I have no nationalistic agenda here – for all its daring the London logo remains damn ugly and I have yet to see it used happily by a third party nor brought to life in any dazzling manner. It’s not a question of whether one beats the other. And I can’t comment on whether it says ‘Rio’ – I’ve never been there – but it certainly says ‘Logo for major international sporting event’. Yes the Sugar loaf reference is clever, but the overall effect is disappointingly familiar. Perhaps it will fare better when animated or turned into public art, but in 2D form it’s just a little banal and forgettable.

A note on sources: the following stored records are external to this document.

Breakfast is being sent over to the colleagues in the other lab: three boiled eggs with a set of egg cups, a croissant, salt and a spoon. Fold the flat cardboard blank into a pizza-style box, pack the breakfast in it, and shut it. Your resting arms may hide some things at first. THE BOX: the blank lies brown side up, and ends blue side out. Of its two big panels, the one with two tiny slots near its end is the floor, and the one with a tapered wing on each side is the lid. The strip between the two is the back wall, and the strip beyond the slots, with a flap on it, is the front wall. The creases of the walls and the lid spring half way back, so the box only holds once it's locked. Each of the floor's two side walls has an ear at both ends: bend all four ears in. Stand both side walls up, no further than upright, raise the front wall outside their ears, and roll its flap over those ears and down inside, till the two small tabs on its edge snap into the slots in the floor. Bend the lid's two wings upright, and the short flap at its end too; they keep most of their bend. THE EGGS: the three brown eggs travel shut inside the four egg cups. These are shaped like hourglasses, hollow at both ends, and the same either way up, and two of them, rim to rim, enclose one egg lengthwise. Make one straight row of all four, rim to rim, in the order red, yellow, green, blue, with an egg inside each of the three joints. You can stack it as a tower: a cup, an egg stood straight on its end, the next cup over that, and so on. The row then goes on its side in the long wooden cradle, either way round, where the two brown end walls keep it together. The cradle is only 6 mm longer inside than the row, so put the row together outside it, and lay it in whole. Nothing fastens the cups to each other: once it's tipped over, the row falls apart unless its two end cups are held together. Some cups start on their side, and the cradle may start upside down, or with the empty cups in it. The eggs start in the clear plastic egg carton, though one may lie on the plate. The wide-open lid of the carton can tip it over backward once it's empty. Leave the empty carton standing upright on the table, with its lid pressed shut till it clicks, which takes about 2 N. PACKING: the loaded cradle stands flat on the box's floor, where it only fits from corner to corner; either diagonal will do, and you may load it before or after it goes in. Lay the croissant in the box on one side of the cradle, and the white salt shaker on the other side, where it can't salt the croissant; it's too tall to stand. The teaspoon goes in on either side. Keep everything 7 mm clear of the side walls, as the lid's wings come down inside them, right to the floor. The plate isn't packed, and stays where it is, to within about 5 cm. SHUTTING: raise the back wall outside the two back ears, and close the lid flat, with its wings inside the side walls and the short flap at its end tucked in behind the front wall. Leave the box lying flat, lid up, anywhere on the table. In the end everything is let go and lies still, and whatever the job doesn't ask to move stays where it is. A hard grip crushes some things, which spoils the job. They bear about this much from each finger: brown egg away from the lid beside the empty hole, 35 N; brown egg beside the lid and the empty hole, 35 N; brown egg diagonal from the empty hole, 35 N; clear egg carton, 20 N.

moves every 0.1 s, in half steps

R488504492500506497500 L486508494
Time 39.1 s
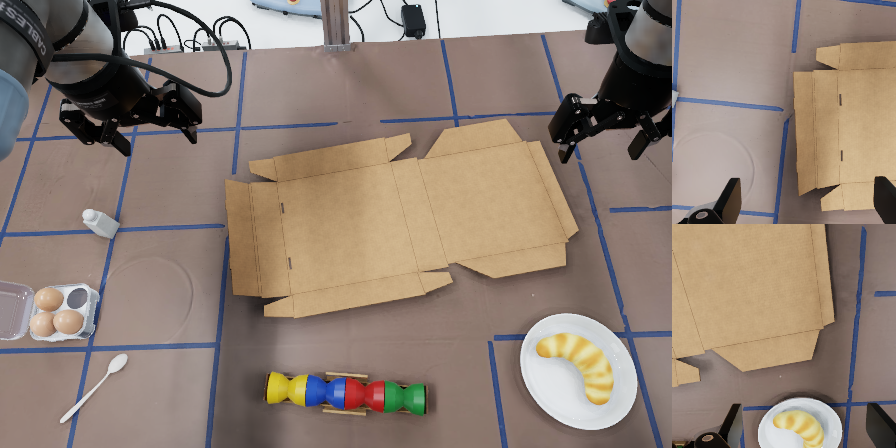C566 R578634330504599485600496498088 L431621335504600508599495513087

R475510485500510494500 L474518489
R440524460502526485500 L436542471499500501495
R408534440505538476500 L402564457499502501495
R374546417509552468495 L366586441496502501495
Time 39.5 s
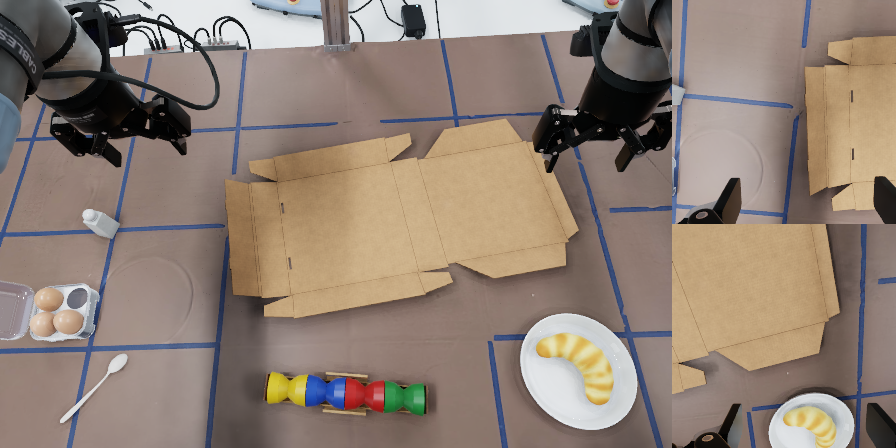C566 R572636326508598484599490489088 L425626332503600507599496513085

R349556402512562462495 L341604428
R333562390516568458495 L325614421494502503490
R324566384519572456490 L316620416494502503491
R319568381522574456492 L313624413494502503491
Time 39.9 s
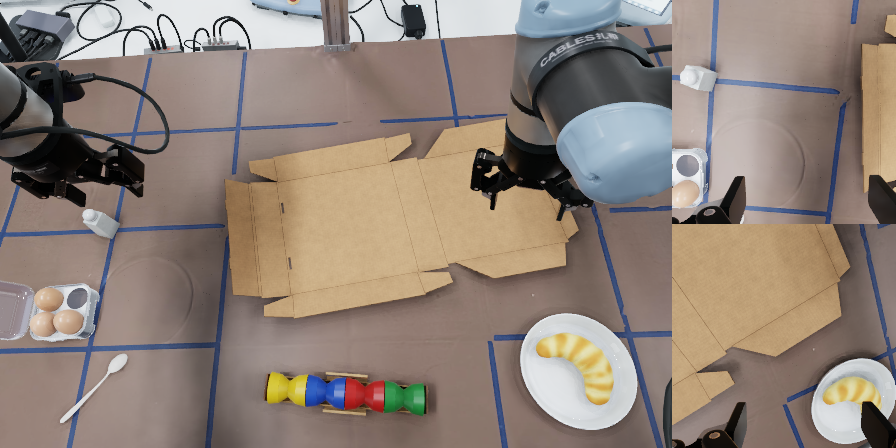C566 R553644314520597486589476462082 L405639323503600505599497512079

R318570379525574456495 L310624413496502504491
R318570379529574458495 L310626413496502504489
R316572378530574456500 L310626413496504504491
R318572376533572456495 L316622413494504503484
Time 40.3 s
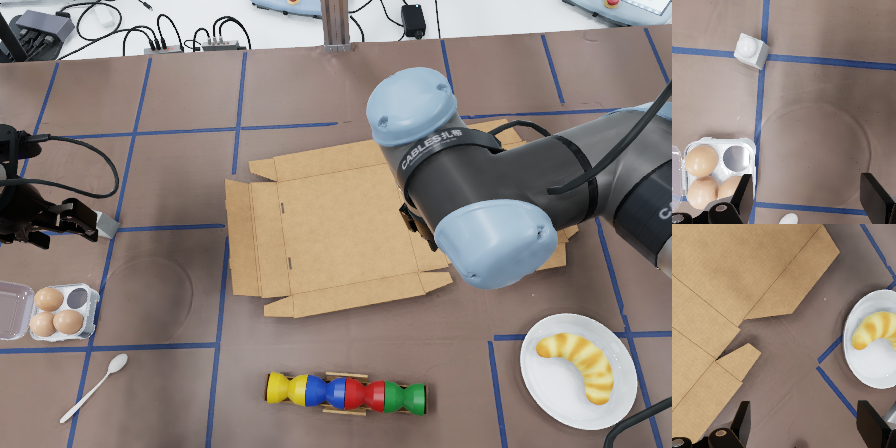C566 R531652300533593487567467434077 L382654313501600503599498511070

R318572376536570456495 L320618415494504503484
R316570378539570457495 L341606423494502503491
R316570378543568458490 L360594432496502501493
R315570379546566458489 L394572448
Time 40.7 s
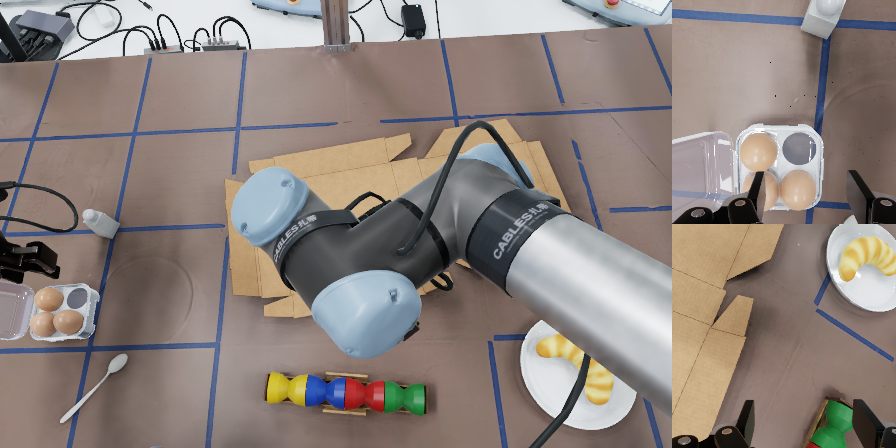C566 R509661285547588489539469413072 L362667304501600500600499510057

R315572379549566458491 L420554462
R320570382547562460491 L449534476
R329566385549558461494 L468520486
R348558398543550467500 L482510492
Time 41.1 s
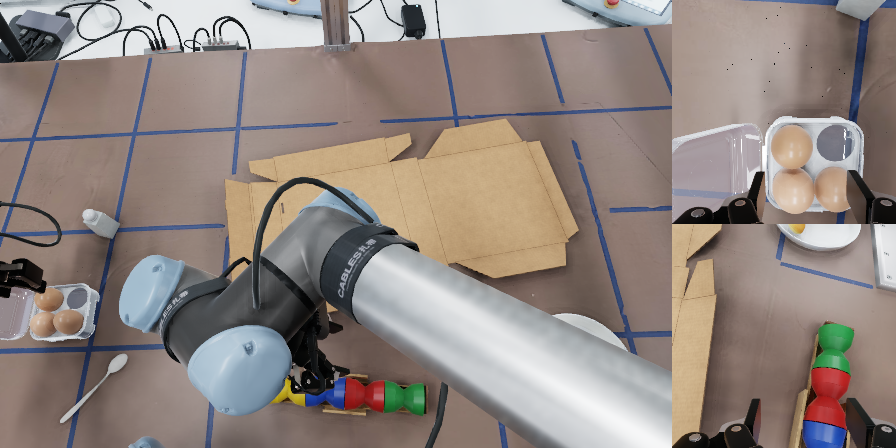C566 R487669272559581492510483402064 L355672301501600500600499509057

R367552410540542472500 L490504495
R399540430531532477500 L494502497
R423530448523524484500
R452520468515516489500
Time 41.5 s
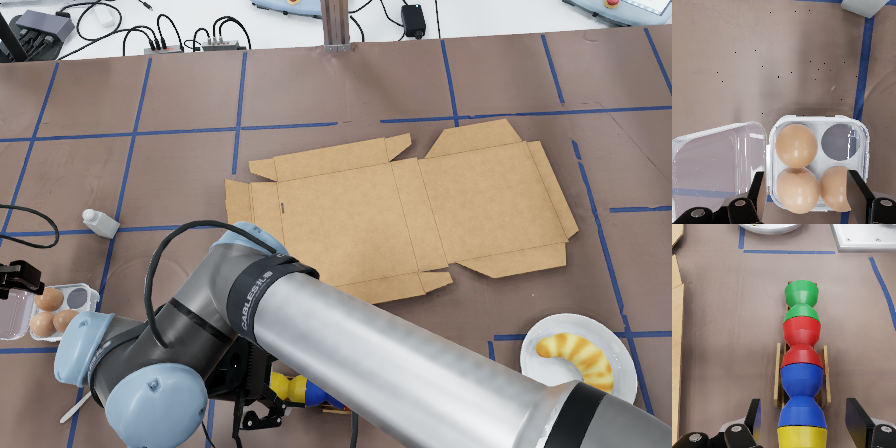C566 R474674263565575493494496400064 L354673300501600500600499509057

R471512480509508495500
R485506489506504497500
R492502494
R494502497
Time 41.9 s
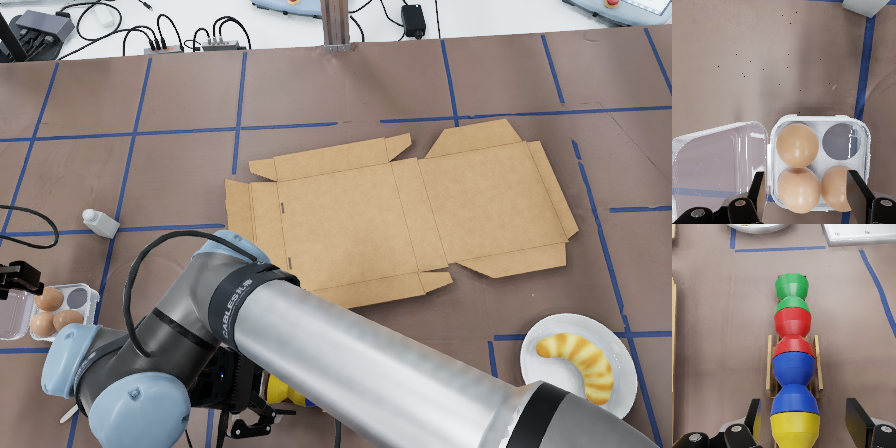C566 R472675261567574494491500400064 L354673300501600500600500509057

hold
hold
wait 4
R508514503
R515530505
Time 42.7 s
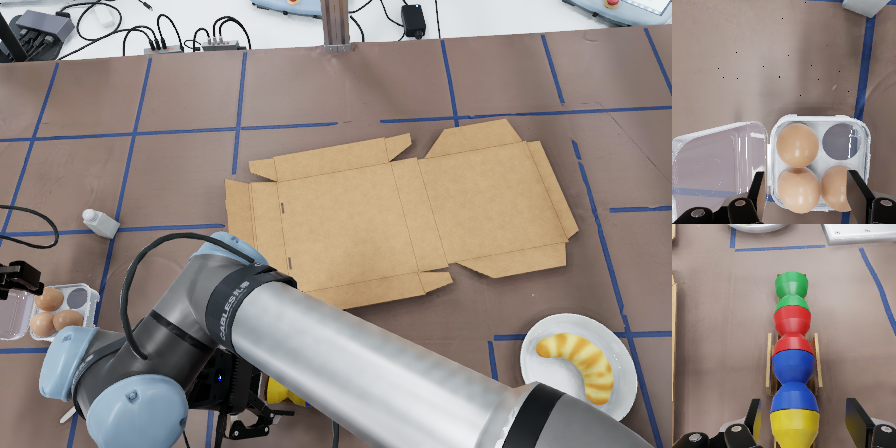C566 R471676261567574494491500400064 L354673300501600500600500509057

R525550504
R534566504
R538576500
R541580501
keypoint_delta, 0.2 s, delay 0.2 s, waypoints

Who knows what hoops Tátil had to jump through to get this far, though. Perhaps, somewhere among the early presentations, before everything was watered down and neutered, there was a fresher, more exciting take on the original idea. And perhaps these initial sketches provide a clue.

These roughs of the Sugarloaf reference are featured on the Brand New site. They’re just doodles, rushed and a bit clumsy. On their own they don’t look much but they emphasise that there is perhaps a strong, simple idea at the heart of this work. Is it too fanciful to imagine them as a starting point for an altogether warmer, more distinctive, less Photoshopped-to-within-an-inch-of-its-life route that could have given Rio something truly special?